Even the embedded Go library (
github.com/open-policy-agent/opa/rego) is significantly heavier thancel-go. - Rego learning curve — Rego is a Datalog-derived language unfamiliar to most developers. CEL syntax is closer to C/Java/Go and is immediately readable.
- Overkill — Dex needs simple expression evaluation, not a full policy engine with data loading, bundles, and partial evaluation.
- No inline expressions — Rego policies are typically separate files, not inline config expressions. This makes the config harder to understand and deploy.
- Smaller CNCF footprint for embedding — While OPA is a graduated CNCF project, CEL has broader adoption as an embedded language (Kubernetes, Istio, Envoy, Kyverno, etc.).
JMESPath
JMESPath was proposed for claim mapping. Drawbacks:
- Query-only — JMESPath is a JSON query language. It cannot express boolean conditions, mutations, or string operations naturally.
- Limited type system — No type checking at compile time. Errors are only caught at runtime.
- Small ecosystem — Limited adoption compared to CEL. No CNCF projects use JMESPath for policy evaluation.
- No cost estimation — No way to bound execution time.
Hardcoded Go Logic
The current approach: each feature requires new Go structs, config fields, and code.
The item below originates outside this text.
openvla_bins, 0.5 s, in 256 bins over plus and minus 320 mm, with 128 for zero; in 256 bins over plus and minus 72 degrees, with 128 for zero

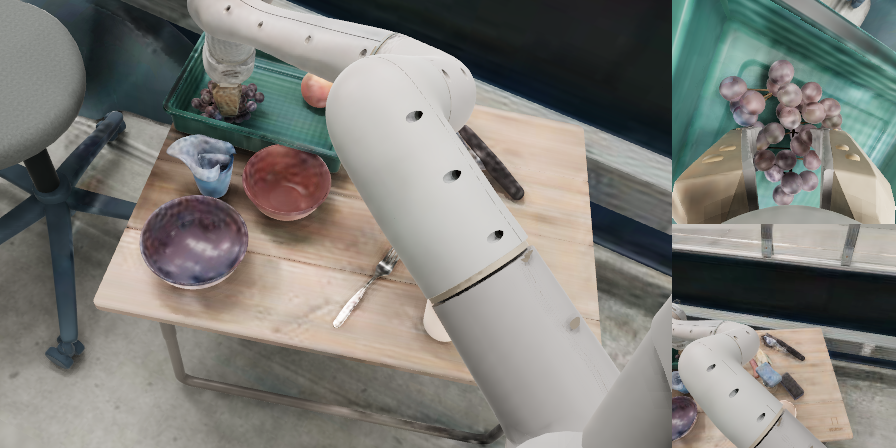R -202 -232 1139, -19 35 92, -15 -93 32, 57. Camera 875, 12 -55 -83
This is unsustainable:
ClaimMapping,NewGroupFromClaims,FilterGroupClaims,ModifyGroupNamesare each separate features that could be one CEL expression.- Every new policy need requires a Dex code change and release.
- Combinatorial explosion of config options.
No Change
Without CEL or an equivalent:
- Operators continue to request per-client connector restrictions, custom claims, claim transformations, and access policies — issues remain open indefinitely.
- Dex accumulates more ad-hoc config fields, increasing maintenance burden.
- Complex use cases require external reverse proxies, forking Dex, or middleware.
Future Improvements
- CEL in other connectors — Extend CEL claim mapping beyond OIDC to LDAP (attribute mapping), SAML (assertion mapping), and other connectors with complex attribute mapping needs.
- Policy testing framework — Unit test framework for operators to validate their CEL expressions against fixture data before deployment.
- Connector selection via CEL — Replace the static connector-per-client mapping with a CEL expression that dynamically determines which connectors to show based on request attributes.